ARC201 - The Windows Azure Platform - How and When to Use It

The pricing for Windows Azure has been out for a little while, but I found it unclear exactly what you were paying for - especially for hosting web applications. What does $0.12 per hour really mean? That's CPU hours, surely? Well no - it turns out it's bad news: that's $0.12 per hour per web role or per worker role. And an hour is an hour: for every hour that goes by on your watch, you pay $0.12 for each role you have running.

That makes things very expensive very quickly if you're hosting a small web site, but this isn't what Azure is for. This gets very cheap very quickly if you're running Facebook.

This is also a great pricing model if your site has massive spikes in usage: ticket sales apps or tax service sites for example. You can basically turn your site off for 95% of the time, then spin up 20 servers in the space of a minute just before the tickets go on sale and drop back to zero just after they're sold out.

I think a more common route into using Azure will be for data storage. Data storage of Blob data is only $0.15 per GB per month (plus $0.15 per GB downloaded). If you've got a whole load of video or other media that you want to be constantly available, Azure could be a great dumping ground for it all: it's reliably available and isn't going to use up your bandwidth, and you can leave the rest of your app running outside Azure in an environment you're more comfortable with.

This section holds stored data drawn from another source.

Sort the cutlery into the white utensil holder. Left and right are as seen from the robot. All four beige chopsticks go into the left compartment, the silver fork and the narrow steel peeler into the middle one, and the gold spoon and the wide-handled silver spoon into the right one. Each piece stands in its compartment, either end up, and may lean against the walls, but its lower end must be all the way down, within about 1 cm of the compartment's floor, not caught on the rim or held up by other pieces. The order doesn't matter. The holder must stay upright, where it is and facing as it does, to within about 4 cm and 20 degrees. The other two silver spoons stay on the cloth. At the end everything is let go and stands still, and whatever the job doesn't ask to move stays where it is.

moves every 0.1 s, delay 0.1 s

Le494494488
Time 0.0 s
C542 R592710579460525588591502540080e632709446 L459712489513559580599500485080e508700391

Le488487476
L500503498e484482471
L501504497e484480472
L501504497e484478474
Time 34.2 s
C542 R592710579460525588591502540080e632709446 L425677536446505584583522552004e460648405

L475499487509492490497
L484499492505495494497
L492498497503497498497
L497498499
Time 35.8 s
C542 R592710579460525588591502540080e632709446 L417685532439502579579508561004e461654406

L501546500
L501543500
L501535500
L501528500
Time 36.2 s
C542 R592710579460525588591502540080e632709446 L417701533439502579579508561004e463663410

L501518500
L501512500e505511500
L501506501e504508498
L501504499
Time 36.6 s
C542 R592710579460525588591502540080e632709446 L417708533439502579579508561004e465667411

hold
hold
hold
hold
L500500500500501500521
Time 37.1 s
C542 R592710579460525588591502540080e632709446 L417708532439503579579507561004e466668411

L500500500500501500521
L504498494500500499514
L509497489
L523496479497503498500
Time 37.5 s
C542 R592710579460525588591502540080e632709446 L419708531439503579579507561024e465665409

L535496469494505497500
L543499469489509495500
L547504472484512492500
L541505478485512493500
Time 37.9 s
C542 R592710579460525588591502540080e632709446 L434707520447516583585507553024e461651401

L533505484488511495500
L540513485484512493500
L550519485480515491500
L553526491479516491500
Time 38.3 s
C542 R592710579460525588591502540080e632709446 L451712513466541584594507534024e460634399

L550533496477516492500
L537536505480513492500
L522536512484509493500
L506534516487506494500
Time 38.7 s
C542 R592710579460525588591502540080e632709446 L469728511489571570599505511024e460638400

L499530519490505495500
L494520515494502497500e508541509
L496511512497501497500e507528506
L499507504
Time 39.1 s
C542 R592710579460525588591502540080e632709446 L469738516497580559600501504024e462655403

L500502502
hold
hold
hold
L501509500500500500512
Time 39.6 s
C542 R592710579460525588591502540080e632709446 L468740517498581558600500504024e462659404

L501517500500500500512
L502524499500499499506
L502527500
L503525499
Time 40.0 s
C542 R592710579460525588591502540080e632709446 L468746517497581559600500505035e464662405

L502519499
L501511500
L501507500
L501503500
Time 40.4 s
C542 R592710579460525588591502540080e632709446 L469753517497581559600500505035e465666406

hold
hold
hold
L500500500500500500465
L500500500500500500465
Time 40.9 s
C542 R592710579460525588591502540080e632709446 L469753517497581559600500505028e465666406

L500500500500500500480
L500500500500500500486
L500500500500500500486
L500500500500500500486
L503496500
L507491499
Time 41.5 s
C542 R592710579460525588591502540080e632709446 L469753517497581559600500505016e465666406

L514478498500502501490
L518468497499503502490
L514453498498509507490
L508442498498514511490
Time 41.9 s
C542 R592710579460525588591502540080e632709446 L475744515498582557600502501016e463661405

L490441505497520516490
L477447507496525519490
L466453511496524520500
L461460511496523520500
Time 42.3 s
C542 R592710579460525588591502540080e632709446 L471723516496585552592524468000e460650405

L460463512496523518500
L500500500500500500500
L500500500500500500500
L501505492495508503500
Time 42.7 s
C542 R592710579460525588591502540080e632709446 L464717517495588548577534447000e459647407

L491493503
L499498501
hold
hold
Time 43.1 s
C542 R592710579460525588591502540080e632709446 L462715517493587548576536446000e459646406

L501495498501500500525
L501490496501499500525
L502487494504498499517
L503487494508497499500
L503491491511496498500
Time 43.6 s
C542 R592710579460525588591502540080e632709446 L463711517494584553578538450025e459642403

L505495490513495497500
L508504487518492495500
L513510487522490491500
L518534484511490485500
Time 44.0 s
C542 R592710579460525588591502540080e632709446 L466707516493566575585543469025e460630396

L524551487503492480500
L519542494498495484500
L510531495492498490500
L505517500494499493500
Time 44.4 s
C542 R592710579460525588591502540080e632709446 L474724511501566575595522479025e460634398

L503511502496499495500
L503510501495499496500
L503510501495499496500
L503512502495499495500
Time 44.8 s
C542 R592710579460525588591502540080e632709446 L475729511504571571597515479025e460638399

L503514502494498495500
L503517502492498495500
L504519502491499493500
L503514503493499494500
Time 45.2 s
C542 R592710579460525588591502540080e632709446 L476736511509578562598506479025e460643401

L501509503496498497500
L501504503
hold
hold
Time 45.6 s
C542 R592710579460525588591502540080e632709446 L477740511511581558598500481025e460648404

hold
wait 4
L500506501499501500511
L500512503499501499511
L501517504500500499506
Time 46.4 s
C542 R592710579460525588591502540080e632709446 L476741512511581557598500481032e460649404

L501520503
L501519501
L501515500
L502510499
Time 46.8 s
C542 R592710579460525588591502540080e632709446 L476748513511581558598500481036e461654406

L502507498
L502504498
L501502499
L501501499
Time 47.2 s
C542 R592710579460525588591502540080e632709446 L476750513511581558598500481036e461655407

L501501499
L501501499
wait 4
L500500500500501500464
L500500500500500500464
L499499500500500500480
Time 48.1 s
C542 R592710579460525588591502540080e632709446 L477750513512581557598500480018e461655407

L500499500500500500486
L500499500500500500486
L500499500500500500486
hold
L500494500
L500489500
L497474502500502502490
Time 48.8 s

Using SQL in the cloud, however, is far more expensive than raw data storage: though prices are measured by the size of your database ($9.99 per month for a database up to 1GB; $99.99 for up to 10GB), what you're really paying for is all the functionality (and CPU time) of having a structured database. You've got to know that your database is going to be used regularly before this becomes worthwhile.

 

DAT204 - What's new in Microsoft SQL Azure

Oh thank goodness! Microsoft listened to everyone last year saying that accessing SQL Azure via REST was a major pain in the body part. We also now have everything you'd expect in a proper fully-functioning SQL database: gone are the days where you just have basic tables with string keys, partitioned by rules you specify.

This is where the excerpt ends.